For three days and nights in 1993, I experienced the sound of a nonstop freight train roaring through my head. One night a few years later I was woken in the wee hours of the morning by a sound that could only be described as a 5,000 psi air line that carried away.
Back when it first began and I realized the noise was "all in my head," it just didn't seem like a big deal. It as there, that's all. People who live in major cities rent apartments alongside elevated commuter trains and they adapt to the constant noise quite well. I suppose that's what I did as well.
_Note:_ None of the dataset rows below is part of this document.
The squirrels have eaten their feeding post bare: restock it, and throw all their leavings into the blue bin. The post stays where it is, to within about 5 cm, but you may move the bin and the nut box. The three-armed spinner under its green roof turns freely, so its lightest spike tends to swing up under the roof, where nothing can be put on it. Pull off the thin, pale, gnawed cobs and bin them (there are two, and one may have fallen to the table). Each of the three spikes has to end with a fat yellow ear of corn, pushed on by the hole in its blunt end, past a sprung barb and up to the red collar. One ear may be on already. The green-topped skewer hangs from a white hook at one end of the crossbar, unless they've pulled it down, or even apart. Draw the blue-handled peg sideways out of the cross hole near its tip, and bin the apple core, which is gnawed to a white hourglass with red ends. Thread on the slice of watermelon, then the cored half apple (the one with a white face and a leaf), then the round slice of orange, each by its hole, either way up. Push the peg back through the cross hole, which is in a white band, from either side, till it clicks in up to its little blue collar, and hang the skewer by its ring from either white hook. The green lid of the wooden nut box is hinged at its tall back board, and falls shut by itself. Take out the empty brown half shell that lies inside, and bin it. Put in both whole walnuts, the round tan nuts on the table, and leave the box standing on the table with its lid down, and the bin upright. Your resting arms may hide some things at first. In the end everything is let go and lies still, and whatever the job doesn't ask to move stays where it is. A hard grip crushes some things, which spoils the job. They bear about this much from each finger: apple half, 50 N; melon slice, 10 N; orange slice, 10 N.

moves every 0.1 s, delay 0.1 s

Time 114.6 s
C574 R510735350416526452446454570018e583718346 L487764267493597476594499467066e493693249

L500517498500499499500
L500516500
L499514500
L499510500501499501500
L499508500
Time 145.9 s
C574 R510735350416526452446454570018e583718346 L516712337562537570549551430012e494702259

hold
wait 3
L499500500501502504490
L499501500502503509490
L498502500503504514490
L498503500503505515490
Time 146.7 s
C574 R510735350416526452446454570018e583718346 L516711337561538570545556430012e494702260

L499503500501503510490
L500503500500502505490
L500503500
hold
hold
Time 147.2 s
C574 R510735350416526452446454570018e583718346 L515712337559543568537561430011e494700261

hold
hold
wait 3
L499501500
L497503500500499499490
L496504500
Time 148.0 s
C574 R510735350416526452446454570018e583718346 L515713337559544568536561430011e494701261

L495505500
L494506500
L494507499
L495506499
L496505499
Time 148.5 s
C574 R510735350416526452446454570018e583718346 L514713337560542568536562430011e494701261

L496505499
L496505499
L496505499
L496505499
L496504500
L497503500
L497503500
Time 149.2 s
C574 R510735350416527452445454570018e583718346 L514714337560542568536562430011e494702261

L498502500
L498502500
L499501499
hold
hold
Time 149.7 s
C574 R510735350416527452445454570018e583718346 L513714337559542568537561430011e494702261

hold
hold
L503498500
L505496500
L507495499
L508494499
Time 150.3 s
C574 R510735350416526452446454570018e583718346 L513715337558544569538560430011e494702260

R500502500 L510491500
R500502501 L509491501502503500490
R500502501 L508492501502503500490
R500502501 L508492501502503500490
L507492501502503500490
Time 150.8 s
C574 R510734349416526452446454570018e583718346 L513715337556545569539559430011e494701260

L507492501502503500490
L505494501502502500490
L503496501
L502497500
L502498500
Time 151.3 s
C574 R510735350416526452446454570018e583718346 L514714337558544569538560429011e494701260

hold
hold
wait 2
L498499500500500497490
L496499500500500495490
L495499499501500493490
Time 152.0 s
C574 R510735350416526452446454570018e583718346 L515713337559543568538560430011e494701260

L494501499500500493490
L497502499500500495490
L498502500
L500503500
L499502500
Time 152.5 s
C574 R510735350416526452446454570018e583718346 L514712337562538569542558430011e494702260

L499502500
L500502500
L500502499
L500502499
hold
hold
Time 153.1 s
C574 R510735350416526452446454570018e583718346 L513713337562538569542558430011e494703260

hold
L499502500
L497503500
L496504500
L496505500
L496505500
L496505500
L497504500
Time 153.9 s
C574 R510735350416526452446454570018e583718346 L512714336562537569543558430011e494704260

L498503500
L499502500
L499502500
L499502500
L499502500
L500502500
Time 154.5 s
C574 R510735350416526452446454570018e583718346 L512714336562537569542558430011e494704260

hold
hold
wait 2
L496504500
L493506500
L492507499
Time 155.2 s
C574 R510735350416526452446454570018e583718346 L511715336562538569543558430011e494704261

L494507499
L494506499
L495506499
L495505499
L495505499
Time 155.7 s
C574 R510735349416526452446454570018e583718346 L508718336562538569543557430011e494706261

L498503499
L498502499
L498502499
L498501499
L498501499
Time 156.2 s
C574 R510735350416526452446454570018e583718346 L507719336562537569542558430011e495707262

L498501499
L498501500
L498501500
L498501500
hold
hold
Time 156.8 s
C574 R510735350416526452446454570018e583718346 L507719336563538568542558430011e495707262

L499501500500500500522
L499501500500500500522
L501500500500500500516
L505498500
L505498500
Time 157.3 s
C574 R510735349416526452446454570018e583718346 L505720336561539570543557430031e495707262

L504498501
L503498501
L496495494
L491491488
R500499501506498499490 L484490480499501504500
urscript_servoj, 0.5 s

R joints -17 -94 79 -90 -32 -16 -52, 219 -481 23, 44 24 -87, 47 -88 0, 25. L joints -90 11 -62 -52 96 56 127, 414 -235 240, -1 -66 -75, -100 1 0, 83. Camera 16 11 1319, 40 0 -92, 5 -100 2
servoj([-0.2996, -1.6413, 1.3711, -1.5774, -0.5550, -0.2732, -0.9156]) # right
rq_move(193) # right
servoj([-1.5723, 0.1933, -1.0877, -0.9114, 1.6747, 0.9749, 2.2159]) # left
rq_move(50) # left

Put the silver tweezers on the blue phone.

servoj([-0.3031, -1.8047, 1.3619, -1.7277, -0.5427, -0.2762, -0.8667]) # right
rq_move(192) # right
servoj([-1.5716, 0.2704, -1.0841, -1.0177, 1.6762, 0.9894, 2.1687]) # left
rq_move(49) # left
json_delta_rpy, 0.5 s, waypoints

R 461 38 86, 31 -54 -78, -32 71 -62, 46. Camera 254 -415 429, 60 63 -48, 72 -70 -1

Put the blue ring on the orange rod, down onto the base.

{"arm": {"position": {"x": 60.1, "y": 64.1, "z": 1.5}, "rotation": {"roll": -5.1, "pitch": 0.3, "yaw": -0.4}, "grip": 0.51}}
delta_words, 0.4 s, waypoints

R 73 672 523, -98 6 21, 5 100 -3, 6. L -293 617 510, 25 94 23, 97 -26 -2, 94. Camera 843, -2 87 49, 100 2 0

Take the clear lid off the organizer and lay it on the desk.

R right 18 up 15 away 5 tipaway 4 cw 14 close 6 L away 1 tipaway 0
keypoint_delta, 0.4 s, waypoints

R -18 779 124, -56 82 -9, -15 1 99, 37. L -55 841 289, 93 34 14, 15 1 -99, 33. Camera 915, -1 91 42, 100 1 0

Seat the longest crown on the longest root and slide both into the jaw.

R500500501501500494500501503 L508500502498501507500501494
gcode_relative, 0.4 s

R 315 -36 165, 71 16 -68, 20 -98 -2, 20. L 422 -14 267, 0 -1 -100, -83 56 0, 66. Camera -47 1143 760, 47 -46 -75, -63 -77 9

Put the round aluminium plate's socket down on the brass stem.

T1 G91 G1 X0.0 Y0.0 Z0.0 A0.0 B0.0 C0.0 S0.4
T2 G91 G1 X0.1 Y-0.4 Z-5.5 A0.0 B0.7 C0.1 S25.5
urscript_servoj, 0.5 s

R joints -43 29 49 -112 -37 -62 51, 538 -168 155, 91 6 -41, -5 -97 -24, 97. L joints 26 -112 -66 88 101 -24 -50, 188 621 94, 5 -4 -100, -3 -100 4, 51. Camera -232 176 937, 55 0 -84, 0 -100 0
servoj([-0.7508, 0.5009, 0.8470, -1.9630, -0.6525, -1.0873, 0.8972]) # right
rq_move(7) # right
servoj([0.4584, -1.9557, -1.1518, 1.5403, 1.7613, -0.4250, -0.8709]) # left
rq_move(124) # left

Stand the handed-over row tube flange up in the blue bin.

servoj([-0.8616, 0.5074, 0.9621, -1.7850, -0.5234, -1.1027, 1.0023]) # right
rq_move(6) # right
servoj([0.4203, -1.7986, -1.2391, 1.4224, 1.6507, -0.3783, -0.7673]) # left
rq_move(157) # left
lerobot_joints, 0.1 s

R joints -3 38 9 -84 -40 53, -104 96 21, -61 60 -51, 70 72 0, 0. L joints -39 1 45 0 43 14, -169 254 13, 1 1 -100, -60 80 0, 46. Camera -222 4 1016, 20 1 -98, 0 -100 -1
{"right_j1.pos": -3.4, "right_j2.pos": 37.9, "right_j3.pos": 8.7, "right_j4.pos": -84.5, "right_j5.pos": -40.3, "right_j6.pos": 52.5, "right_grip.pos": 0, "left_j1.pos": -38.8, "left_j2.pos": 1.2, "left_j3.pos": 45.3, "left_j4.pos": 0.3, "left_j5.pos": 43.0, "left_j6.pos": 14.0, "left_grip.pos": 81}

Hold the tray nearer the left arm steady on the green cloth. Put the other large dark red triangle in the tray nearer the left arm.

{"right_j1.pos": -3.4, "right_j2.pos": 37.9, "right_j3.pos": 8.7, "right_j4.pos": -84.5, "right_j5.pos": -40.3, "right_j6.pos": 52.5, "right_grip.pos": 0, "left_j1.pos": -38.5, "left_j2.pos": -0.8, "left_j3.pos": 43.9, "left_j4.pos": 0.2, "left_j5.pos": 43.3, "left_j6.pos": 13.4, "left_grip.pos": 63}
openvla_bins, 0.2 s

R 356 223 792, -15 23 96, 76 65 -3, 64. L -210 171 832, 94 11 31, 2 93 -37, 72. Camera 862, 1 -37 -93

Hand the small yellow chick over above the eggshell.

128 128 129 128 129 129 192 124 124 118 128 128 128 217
I had a progressive bilateral hearing loss that likely began some time in 1979 and continued until I became profoundly deaf in 1995. The worst of my tinnitus (so far) happened during the last two years of my hard of hearing life but since 1995 it's pretty much been the same as it was from '88 to '93 so I can't say how the two are related.
I have friends with a condition called NF-2 who had to have life saving surgery to remove benign tumors from their hearing and balance nerves adjacent to their brain stem. In almost every case the surgery requires removal of the hearing nerves too, leaving the patient suddenly profoundly deaf. Even without hearing nerves to connect their cochleas to their brain stems, some of my friends continue to have unremitting tinnitus. Yet other theories place some causes of tinnitus in the cochlea itself. Go figger.